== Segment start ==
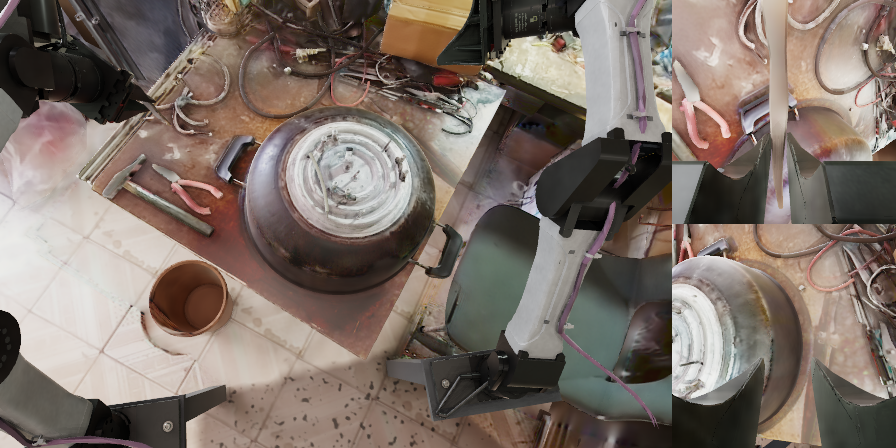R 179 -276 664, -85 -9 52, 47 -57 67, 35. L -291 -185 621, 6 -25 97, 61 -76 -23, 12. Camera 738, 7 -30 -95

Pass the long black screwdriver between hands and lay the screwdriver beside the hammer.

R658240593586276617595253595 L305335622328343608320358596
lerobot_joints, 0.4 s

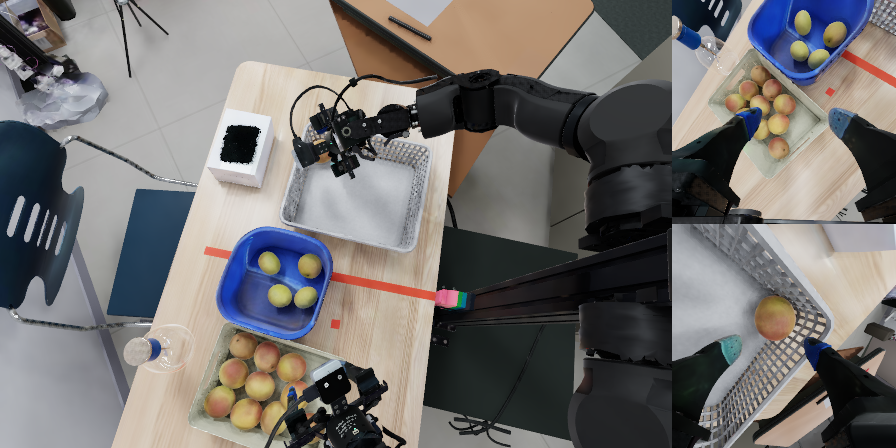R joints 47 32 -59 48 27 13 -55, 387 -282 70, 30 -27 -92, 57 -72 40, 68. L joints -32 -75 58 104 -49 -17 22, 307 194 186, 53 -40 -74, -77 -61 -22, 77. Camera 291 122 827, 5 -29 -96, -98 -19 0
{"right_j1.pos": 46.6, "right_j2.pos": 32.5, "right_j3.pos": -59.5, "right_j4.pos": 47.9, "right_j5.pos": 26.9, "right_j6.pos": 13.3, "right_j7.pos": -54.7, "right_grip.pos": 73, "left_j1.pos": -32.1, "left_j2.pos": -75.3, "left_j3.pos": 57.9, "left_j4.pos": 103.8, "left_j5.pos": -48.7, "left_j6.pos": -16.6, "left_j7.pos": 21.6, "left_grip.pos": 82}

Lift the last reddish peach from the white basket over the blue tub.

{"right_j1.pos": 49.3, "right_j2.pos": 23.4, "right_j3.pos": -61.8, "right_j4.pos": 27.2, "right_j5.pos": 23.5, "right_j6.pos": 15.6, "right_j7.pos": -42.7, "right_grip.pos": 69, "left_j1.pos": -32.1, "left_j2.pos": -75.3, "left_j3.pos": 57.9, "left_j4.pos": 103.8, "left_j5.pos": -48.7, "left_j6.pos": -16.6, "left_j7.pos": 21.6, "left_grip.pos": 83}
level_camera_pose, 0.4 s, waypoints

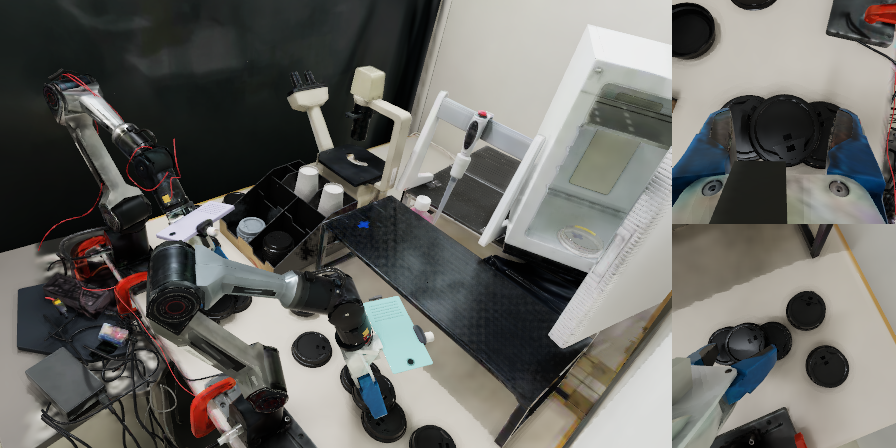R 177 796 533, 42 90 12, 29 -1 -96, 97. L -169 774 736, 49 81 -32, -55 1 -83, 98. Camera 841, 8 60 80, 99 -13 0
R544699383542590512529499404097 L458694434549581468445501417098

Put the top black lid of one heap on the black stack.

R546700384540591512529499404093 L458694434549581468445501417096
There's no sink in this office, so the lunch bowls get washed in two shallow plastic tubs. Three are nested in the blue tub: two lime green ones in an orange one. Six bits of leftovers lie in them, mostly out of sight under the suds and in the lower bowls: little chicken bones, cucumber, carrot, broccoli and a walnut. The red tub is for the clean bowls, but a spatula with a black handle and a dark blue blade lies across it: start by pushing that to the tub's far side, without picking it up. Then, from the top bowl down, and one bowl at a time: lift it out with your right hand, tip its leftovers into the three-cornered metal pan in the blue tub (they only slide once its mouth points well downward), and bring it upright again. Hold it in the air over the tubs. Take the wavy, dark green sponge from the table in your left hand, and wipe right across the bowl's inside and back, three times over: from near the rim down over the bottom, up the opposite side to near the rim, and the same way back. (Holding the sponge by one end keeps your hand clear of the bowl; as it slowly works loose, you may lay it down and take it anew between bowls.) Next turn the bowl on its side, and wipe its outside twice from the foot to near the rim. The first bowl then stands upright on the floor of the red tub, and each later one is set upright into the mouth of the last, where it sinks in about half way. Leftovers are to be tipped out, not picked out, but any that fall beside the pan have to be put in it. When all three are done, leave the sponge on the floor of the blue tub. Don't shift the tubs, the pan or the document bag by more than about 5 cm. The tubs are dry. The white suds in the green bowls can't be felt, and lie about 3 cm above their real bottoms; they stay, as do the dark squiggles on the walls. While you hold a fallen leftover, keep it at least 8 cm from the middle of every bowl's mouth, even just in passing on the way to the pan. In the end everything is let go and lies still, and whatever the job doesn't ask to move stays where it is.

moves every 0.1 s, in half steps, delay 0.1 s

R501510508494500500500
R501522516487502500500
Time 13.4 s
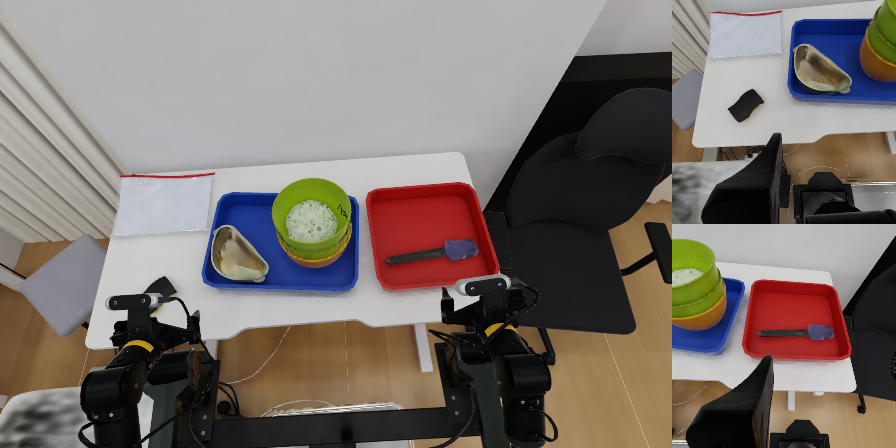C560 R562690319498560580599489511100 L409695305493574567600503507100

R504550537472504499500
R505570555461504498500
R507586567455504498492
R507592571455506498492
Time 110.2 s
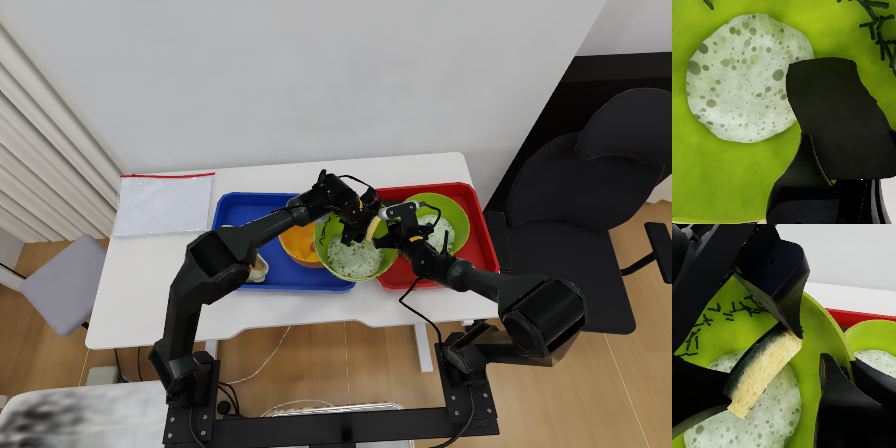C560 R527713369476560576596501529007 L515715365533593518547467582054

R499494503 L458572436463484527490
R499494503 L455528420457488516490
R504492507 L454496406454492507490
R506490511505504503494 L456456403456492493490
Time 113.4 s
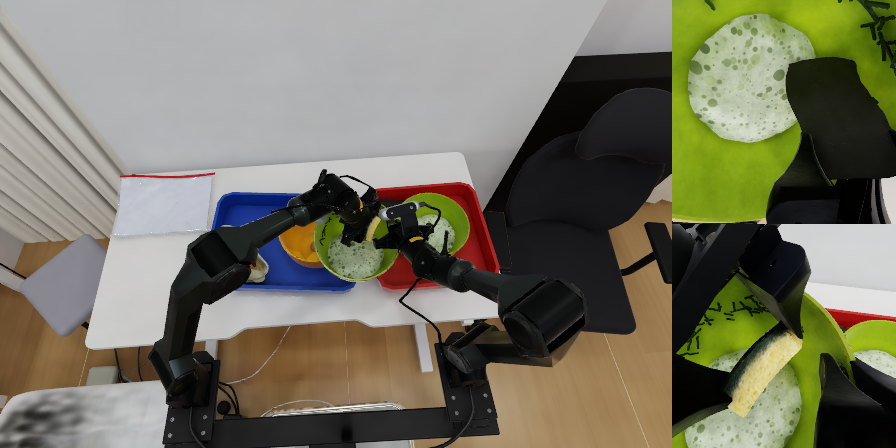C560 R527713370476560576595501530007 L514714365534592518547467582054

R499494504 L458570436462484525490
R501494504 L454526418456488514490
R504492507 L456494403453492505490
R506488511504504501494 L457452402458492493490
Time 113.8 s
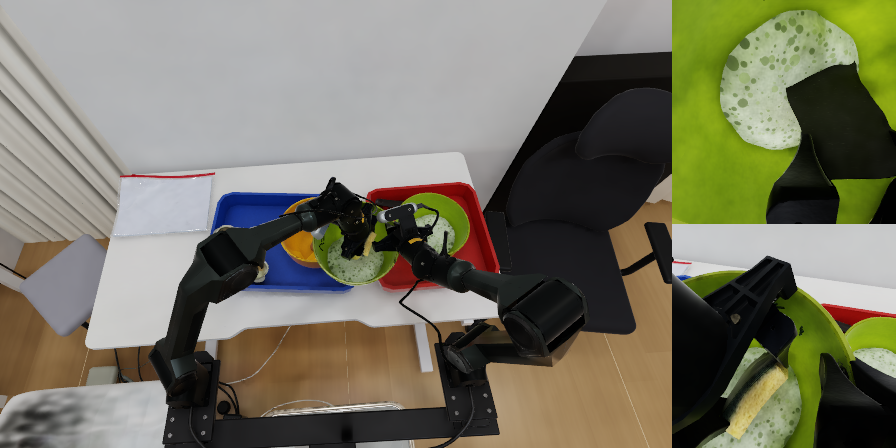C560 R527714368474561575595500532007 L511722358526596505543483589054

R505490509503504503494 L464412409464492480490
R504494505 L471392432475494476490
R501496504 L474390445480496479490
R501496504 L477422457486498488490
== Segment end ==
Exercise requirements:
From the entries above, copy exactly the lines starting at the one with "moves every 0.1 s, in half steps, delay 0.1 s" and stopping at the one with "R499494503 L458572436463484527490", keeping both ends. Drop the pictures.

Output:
moves every 0.1 s, in half steps, delay 0.1 s

R501510508494500500500
R501522516487502500500
Time 13.4 s
C560 R562690319498560580599489511100 L409695305493574567600503507100

R504550537472504499500
R505570555461504498500
R507586567455504498492
R507592571455506498492
Time 110.2 s
C560 R527713369476560576596501529007 L515715365533593518547467582054

R499494503 L458572436463484527490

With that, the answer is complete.